Como os enredos das escolas de samba retrataram o Brasil desde 1960


Evolução dos temas foi debatida no 1º programa da série ‘Apoteose do Samba’, que conta a história dos desfiles. Como os enredos das escolas de samba retrataram o Brasil desde 1960
Todo bom samba que embala uma escola na Sapucaí e abala as arquibancadas nasce de um enredo. E a escolha desse tema acaba retratando como a agremiação vê o Brasil.
Neste sábado (15), a TV Globo exibiu para o Rio de Janeiro o 1º episódio do especial “Apoteose do Samba — Carnaval de lá para cá”, sobre as mudanças nos desfiles ao longo das décadas.
Tia Surica, Neguinho da Beija-Flor e outros bambas se reuniram numa resenha sobre essa evolução — no ritmo e nos temas. Ao mesmo tempo, Milton Cunha entrevistou o pesquisador Leonardo Antan sobre os enredos ontem e hoje.
“A escolha do enredo é um grande momento de definição do que a gente vai cantar. Escolas de samba são retratos da sua época. São momentos de reflexões do povo negro, do povo brasileiro”, ensinou Antan.
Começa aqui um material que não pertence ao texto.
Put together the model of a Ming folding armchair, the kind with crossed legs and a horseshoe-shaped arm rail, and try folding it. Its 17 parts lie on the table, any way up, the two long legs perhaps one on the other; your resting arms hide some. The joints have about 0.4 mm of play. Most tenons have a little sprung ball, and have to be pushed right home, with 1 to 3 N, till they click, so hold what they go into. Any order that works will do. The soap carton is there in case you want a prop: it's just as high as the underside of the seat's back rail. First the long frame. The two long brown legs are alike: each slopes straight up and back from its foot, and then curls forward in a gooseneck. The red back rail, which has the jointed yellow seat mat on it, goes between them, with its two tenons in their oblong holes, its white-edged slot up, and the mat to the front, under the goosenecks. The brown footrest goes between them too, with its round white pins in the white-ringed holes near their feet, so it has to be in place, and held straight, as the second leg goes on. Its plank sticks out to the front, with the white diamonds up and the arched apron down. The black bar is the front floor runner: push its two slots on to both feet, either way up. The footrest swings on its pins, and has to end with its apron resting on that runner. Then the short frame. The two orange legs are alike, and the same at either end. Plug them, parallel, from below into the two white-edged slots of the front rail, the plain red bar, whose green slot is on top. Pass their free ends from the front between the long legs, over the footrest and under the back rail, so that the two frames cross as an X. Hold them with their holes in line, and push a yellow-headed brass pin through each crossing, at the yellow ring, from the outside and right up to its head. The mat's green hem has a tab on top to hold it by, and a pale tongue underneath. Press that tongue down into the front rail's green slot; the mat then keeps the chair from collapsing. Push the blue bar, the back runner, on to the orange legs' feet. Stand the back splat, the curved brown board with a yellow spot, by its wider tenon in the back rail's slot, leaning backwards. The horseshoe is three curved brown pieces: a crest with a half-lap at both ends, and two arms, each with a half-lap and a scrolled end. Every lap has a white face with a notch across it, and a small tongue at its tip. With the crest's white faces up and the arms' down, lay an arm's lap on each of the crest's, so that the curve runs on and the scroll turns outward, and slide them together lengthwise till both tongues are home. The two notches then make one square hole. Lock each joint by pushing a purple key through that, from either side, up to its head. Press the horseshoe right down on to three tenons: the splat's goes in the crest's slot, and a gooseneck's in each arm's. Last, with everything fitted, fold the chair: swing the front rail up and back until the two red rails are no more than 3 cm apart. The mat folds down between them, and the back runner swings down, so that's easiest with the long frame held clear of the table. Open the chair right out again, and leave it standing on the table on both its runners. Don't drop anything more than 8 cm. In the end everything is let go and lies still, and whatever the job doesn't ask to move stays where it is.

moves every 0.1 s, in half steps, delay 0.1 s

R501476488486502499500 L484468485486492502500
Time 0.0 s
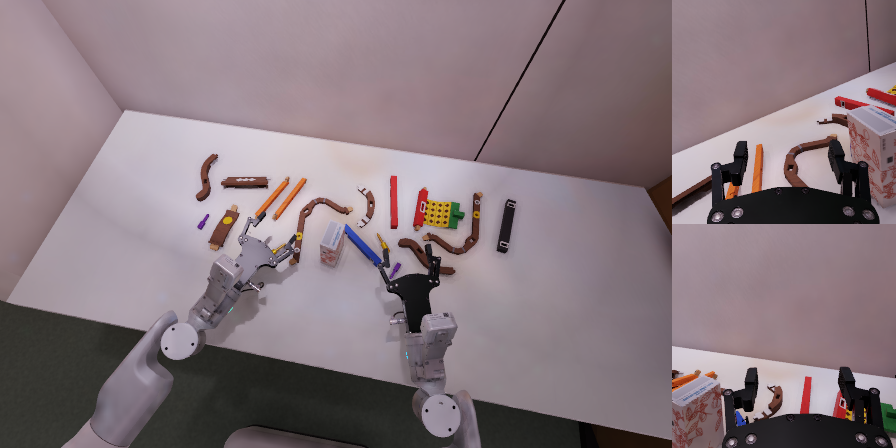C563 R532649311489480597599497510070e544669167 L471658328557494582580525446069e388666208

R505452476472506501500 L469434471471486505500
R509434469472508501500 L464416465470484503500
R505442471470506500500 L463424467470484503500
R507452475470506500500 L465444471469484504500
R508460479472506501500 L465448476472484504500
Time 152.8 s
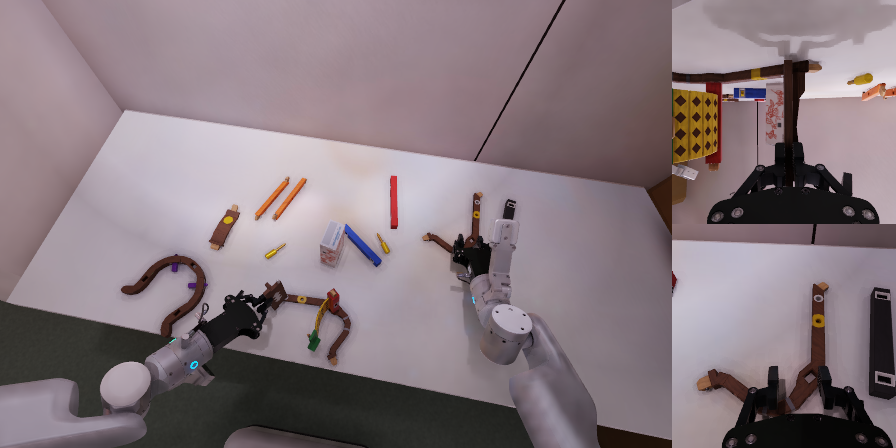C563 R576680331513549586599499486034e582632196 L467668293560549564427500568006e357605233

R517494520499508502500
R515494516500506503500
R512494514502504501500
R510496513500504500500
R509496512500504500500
Veja o que ele fala sobre cada década.
Desfile da Caprichosos de Pilares de 1985, ‘E por falar em saudade’
Reprodução/TV Globo
Anos 60 e 70
Foco nos movimentos sociais e, durante o regime militar, no onírico.
“Joãosinho Trinta pensou o sonho e o delírio como forma de fugir da ditadura, de pensar um outro amanhã”, disse Antan.
Um destaque dessa época foi o “Sonhar com rei dá leão” (1976) da Beija-Flor.
Anos 80
Confira o carnaval de 1982 do Império Serrano
Redemocratização. “Abertura irrestrita e democrática. A gente tem a Caprichosos de Pilares de Luiz Fernando Reis com ‘E por falar em saudade’” (1985), lembrou o pesquisador — esse samba marcou época com os versos “Tem bumbum de fora pra chuchu/ Qualquer dia é todo mundo nu”.
Milton Cunha acrescentou o “Bumbum, paticumbum, prugurundum” (1982) do Império Serrano de Rosa Magalhães e Lícia Lacerda: “É uma ode de amor ao tradicional.” “Elas criticam a ‘superescola de samba S/A’. É um momento de reflexão do que as escolas de samba querem ser, se tradicionais ou modernas”, comentou Antan.
Também nos anos 80 surgiram os enredos críticos, políticos e sociais. “Em 1988, no meio da Constituinte, Martinho da Vila diz que ‘a nossa kizomba é a nossa Constituição’. Isso é lindo”, comentou o pesquisador.
“E não podemos finalizar essa década sem falar de ‘Ratos e urubus’ (1989), esse embate entre a história oficial e a história oficiosa — ganhou ‘Liberdade, Liberdade’ (1989), que fala de Isabel, a heroína —, mas a gente tem ali Joãosinho Trinta lavando a Sapucaí com os seus mendigos”, descreveu Leonardo.
Anos 90
Relembre o desfile da Imperatriz no ano de 1995
“O triunfo de Rosa Magalhães”, sintetizou Antan. “A Rosa barroca da ‘história oficial’”. Ele cita os jegues vitoriosos de 1995 como destaque.
Anos 2000
“A gente vai ter a predominância da Beija-Flor”, lembrou Antan. “E mais uma vez acompanhando o tempo da sua época. O que estava acontecendo em 2000? Um momento econômico melhor para o Brasil, ante à inflação dos anos 80, e a gente vai ver uma serenidade de enredos”, explicou.
“Já não estão mais críticos porque está chovendo dinheiro nos enredos patrocinados”, emendou o pesquisador.
Anos 2010
Mangueira é a campeã do carnaval 2019 do Rio
Voltam os enredos críticos. “Em 2015, o Leandro Vieira estreia na Caprichosos de Pilares com ‘Na minha mão é mais barato’”.
Em 2019, naquele cenário político, tem de novo a questão dos movimentos sociais, trazendo ainda mais o debate do machismo, do racismo, da LGBTfobia. Isso tudo vai aparecer no desfile da Mangueira (Histórias para ninar gente grande)”, lembrou.
Anos 2020
Orixá Exu chega ao ‘topo do mundo’ em alegoria da comissão de frente da Grande Rio
Sobressaem as homenagens às religiões de matriz africana, como o Exu da Grande Rio de 2020. “Traz essa entidade para a conversa de rua”, destacou Milton.
“E a gente vai ter uma revolução da narrativa e da pesquisa”, pontuou Antan.
O 1º episódio também trouxe sambas icônicos e debateu como eram entoados no passado.